O resgate dos filhotes é geralmente mais simples, especialmente dos recém-nascidos, já que são menores e fáceis de capturar, pontua Anselmo. O desafio começa quando algumas pessoas, embora bem intencionadas, se enganam achando que os filhotes estão abandonados e tentam resgatá-los. Para lidar com isso, a Inpa e a Associação Amigos do Peixe-Boi (Ampa) deram início a uma campanha educativa, produzindo cartazes e livretos com informações sobre quando o resgate é ou não necessário.
Outro desafio é a preparação desses animais para o seu retorno à natureza. Antes do animal ser solto, ele passa um tempo em um recinto de aclimatação. Quanto mais tempo um peixe-boi permanece em cativeiro, mais complicada se torna sua libertação, pois ele fica habituado a seres humanos e desenvolve comportamentos que prejudicam sua sobrevivência na natureza. No momento, há apenas um recinto, localizado em Santarém (PA), mas Renata afirma que há planos para construir mais dois em Belém, capital do Estado.

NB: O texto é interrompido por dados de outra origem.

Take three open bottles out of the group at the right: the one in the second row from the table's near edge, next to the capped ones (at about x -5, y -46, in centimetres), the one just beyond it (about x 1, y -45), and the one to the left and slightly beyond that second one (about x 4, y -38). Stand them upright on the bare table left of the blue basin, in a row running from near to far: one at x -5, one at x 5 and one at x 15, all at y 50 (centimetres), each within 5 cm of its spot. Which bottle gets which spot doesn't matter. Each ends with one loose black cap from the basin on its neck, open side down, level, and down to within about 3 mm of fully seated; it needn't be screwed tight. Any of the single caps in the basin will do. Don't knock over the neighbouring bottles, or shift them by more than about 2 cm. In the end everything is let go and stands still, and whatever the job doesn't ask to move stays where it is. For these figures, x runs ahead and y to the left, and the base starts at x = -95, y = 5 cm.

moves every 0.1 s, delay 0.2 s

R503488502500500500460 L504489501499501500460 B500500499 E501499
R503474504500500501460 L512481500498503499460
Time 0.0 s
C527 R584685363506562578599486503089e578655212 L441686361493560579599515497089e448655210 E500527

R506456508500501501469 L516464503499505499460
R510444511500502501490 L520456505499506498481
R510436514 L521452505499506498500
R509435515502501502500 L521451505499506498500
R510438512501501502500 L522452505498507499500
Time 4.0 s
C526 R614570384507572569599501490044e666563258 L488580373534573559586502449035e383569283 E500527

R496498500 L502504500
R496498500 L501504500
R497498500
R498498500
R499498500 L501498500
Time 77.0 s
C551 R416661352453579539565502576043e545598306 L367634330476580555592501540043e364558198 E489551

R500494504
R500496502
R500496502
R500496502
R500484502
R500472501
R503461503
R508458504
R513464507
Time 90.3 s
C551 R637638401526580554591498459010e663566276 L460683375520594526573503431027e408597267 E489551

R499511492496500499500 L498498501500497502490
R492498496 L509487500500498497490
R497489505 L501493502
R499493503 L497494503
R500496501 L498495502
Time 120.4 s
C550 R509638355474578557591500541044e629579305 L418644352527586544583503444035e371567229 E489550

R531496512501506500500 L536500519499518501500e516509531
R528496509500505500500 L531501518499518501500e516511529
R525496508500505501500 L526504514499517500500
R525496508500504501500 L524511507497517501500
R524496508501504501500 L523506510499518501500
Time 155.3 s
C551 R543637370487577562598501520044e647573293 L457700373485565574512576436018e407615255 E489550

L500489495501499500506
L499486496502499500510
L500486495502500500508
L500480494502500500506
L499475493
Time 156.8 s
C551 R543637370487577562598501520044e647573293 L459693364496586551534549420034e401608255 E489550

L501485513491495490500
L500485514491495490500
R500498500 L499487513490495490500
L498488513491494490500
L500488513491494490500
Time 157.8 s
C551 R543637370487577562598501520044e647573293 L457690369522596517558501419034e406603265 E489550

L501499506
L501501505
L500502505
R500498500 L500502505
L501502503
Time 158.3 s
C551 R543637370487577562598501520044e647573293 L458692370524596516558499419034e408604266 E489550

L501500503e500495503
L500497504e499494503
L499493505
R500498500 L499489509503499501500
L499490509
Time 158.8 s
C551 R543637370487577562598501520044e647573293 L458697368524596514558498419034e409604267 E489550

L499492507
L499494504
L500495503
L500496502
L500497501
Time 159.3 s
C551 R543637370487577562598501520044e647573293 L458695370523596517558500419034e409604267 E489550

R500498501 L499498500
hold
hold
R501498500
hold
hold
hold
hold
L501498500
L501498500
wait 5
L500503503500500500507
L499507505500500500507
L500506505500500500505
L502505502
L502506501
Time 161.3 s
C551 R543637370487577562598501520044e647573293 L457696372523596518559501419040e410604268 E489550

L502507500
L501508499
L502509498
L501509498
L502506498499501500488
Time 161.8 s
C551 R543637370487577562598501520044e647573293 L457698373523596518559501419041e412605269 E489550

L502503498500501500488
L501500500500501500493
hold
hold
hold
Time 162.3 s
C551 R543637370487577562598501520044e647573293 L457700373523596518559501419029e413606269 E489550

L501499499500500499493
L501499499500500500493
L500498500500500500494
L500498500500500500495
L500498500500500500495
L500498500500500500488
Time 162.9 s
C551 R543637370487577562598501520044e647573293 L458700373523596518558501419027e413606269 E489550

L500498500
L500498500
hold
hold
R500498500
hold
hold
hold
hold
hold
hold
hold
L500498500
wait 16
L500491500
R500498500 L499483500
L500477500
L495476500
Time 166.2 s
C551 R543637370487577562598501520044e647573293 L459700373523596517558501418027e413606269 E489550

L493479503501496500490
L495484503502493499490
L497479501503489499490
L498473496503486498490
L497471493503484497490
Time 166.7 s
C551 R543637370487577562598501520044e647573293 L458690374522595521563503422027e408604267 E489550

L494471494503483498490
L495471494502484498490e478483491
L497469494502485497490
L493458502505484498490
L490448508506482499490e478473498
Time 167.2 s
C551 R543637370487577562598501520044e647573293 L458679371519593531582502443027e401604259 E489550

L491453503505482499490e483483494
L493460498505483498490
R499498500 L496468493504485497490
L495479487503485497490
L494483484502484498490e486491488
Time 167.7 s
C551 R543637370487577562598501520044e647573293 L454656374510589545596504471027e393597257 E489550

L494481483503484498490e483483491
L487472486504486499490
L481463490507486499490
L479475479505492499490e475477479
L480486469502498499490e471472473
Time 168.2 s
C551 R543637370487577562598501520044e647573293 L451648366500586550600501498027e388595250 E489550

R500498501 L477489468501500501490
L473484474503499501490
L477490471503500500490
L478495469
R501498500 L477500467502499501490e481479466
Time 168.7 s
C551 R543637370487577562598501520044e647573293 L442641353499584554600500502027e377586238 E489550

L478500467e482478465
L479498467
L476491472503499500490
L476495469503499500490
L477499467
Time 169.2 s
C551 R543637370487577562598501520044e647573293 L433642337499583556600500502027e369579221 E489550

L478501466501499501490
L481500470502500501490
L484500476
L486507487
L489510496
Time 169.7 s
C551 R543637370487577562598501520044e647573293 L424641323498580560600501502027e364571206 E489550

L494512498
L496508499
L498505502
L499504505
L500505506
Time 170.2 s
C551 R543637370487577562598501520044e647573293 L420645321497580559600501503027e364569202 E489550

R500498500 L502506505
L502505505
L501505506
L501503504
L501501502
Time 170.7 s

“É muito importante que esses animais passem por essa etapa [de aclimatação]”, comenta Renata. “Os filhotes precisam compreender como funcionam marés e correntezas, além de saber que o fundo do rio é onde eles se alimentam. Os animais que foram soltos imediatamente após [a reabilitação] tiveram menos sucesso em se adaptarem.”
A Ampa, em parceria com a companhia de energia Eletrobras Eletronorte, o Inpa e o Centro de Preservação e Pesquisa de Mamíferos e Quelônios Aquáticos (CPPMQA), realizaram a soltura de cinco peixes-bois no rio Uatuma, localizado no estado do Amazonas, em maio. Por meio do seu programa, a Ampa e os demais já devolveram 44 indivíduos ao seu hábitat e há mais de 60 no processo de reintrodução, que conta também com a parceria da Fundação Sea World e outros colaboradores.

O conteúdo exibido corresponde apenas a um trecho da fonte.